As with data warehousing in the mid-’90s, the data lake concept today is still a relatively new one. Consequently, almost everything about data lakes — from its very definition to alternatives for integration with or migration from existing data warehouses — is still very much a moving target. Software product vendors, cloud service providers, consulting firms, industry analysts, and academics often have varying — and sometimes conflicting — perspectives on data lakes. So, how do you navigate your way across a data lake when the waters are especially choppy and you’re being tossed from side to side?

That’s where Data Lakes For Dummies comes in.

About This Book

Data Lakes For Dummies helps you make sense of the ABCs — acronym anarchy, buzzword bingo, and consulting confusion — of today’s and tomorrow’s data lakes.

This book is not only a tutorial about data lakes; it also serves as a reference that you may find yourself consulting on a regular basis. So, you don’t need to memorize large blocks of content (there’s no final exam!) because you can always go back to take a second or third or fourth look at any particular point during your own data lake efforts.

Right from the start, you find out what your organization should expect from all the time, effort, and money you’ll put into your data lake initiative, as well as see what challenges are lurking. You’ll dig deep into data lake architecture and leading cloud platforms and get your arms around the big picture of how all the pieces fit together.

One of the disadvantages of being an early adopter of any new technology is that you sometimes make mistakes or at least have a few false starts.

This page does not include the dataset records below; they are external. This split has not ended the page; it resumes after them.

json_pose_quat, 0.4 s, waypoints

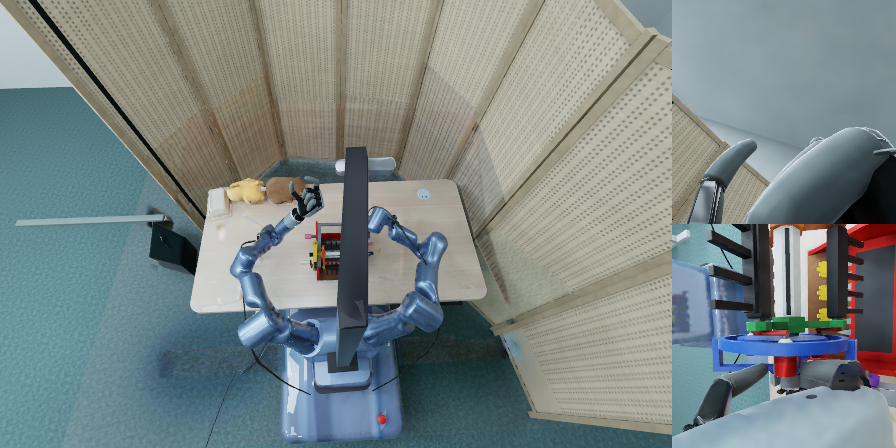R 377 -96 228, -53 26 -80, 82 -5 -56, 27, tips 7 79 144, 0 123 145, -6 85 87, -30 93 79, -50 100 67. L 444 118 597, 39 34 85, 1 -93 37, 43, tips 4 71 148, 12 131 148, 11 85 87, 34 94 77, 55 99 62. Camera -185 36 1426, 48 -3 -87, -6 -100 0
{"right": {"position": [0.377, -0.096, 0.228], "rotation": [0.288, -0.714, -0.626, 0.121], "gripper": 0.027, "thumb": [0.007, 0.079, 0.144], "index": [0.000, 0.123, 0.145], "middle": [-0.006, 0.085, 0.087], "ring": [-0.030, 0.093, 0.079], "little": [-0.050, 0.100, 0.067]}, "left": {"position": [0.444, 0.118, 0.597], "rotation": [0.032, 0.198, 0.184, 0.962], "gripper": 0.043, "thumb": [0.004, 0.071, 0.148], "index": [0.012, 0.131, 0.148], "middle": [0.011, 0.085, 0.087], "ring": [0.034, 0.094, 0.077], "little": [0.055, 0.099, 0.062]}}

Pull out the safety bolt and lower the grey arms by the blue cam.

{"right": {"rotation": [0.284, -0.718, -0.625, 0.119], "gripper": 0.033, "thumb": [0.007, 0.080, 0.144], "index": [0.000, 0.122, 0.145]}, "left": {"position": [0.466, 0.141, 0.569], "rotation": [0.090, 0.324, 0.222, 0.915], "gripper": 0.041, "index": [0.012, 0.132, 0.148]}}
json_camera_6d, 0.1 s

Plenty of early data lake efforts have turned into more of a data dump, with tons of data that just isn’t very accessible or well organized. If you find yourself in this situation, fear not: You’ll see how to turn that data dump into the data lake you originally envisioned.

I don’t use many special conventions in this book, but you should be aware that sidebars (the gray boxes you see throughout the book) and anything marked with the Technical Stuff icon are all skippable. So, if you’re short on time, you can pass over these pieces without losing anything essential. On the other hand, if you have the time, you’re sure to find fascinating information here!

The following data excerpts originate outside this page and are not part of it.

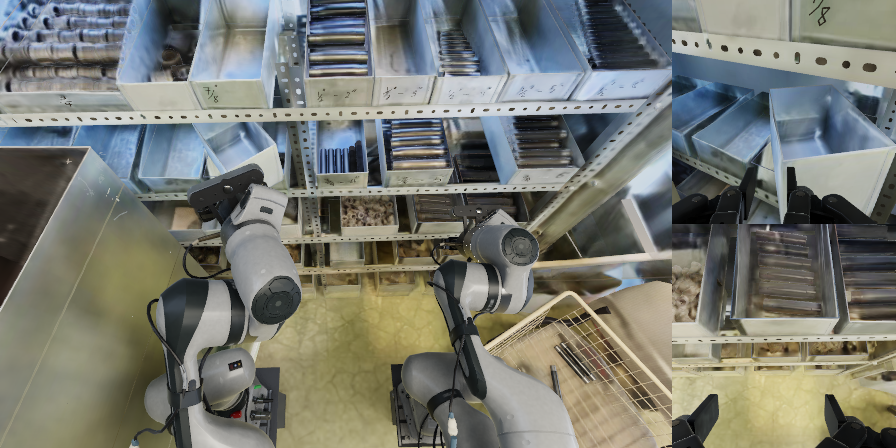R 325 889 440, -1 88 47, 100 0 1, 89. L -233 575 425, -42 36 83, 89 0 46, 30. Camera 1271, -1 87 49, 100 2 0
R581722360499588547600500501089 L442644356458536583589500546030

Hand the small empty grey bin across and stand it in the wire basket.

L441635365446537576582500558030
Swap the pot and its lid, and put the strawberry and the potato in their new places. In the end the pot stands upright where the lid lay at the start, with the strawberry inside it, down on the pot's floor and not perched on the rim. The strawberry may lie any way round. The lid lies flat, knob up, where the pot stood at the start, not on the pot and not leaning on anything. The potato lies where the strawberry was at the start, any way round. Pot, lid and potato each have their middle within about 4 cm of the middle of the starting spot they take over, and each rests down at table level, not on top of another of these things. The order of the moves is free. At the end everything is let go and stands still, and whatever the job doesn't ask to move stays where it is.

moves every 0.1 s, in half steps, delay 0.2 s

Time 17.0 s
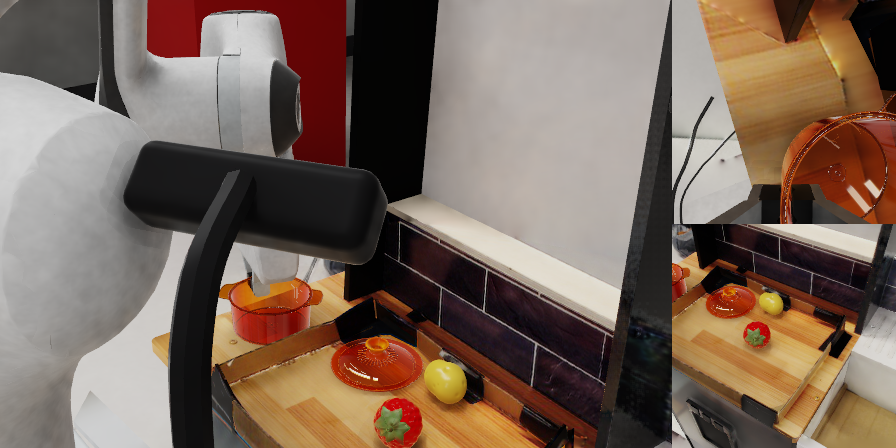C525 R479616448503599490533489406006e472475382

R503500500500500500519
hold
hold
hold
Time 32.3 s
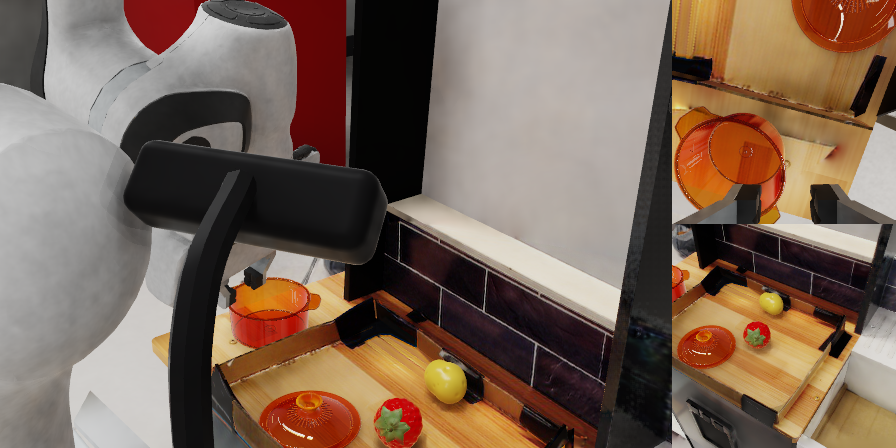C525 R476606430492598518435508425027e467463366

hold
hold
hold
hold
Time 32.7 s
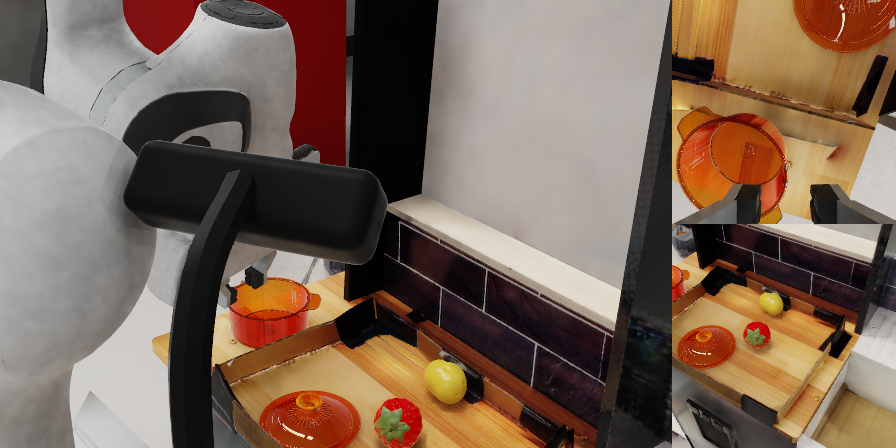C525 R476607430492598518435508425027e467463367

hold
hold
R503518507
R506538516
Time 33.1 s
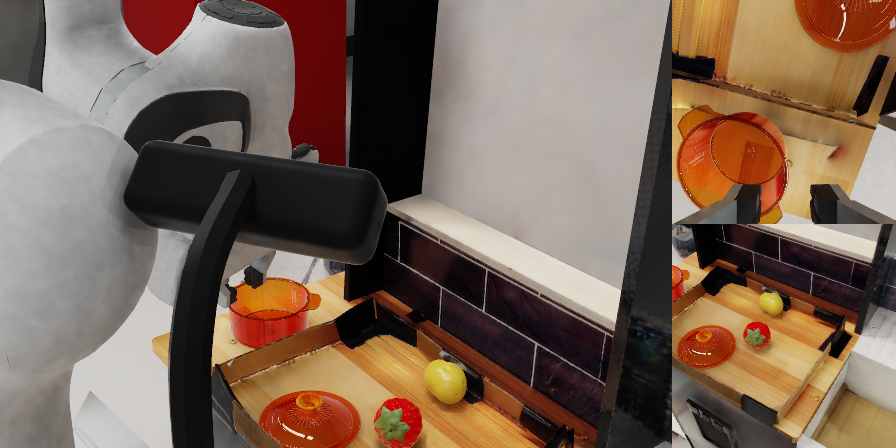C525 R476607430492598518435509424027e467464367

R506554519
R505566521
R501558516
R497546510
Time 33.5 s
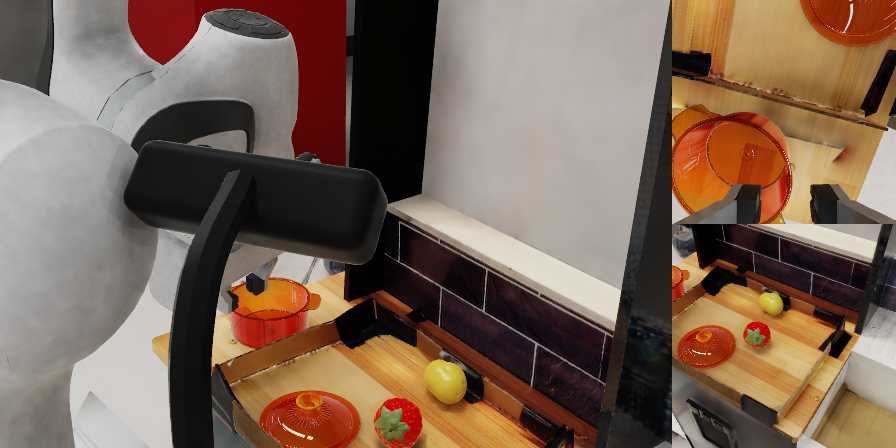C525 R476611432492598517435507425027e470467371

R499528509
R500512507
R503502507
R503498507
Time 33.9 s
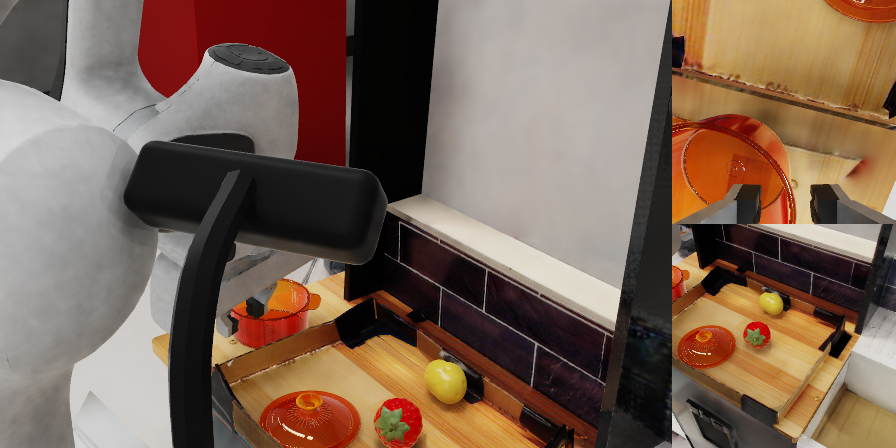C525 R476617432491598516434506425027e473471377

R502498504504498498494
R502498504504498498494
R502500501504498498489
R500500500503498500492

Within this book, you may note that some web addresses break across two lines of text. If you’re reading this book in print and want to visit one of these web pages, simply key in the web address exactly as it’s noted in the text, pretending as though the line break doesn’t exist. If you’re reading this as an e-book, you’ve got it easy — just click the web address to be taken directly to the web page.

Foolish Assumptions

The most relevant assumption I’ve made is that if you’re reading this book, you either are or will soon be working on a data lake initiative.

Maybe you’re a data strategist and architect, and what’s most important to you is sifting through mountains of sometimes conflicting — and often incomplete — information about data lakes. Your organization already makes use of earlier-generation data warehouses and data marts, and now it’s time to take that all-important next step to a data lake. If that’s the case, you’re definitely in the right place.

If you’re a developer or data architect who is working on a small subset of the overall data lake, your primary focus is how a particular software package or service works. Still, you’re curious about where your daily work fits into your organization’s overall data lake efforts. That’s where this book comes in: to provide context and that “aha!” factor to the big picture that surrounds your day-to-day tasks.

Or maybe you’re on the business and operational side of a company or governmental agency, working side by side with the technology team as they work to build an enterprise-scale data environment that will finally support the entire spectrum of your organization’s analytical needs. You don’t necessarily need to know too much about the techie side of data lakes, but you absolutely care about building an environment that meets today’s and tomorrow’s needs for data-driven insights.

The common thread is that data lakes are part of your organization’s present and future, and you’re seeking an unvarnished, hype-free, grounded-in-reality view of data lakes today and where they’re headed.

In any event, you don’t need to be a technical whiz with databases, programming languages such as Python, or specific cloud platforms such as Amazon Web Services (AWS) or Microsoft Azure. I cover many different technical topics in this book, but you’ll find clear explanations and diagrams that don’t presume any prerequisite knowledge on your part.

Icons Used in This Book

As you read this book, you encounter icons in the margins that indicate material of particular interest. Here’s what the icons mean:

These are the tricks of the data lake trade. You can save yourself a great deal of time and avoid more than a few false starts by following specific tips collected from the best practices (and learned from painful experiences) of those who preceded you on the path to the data lake.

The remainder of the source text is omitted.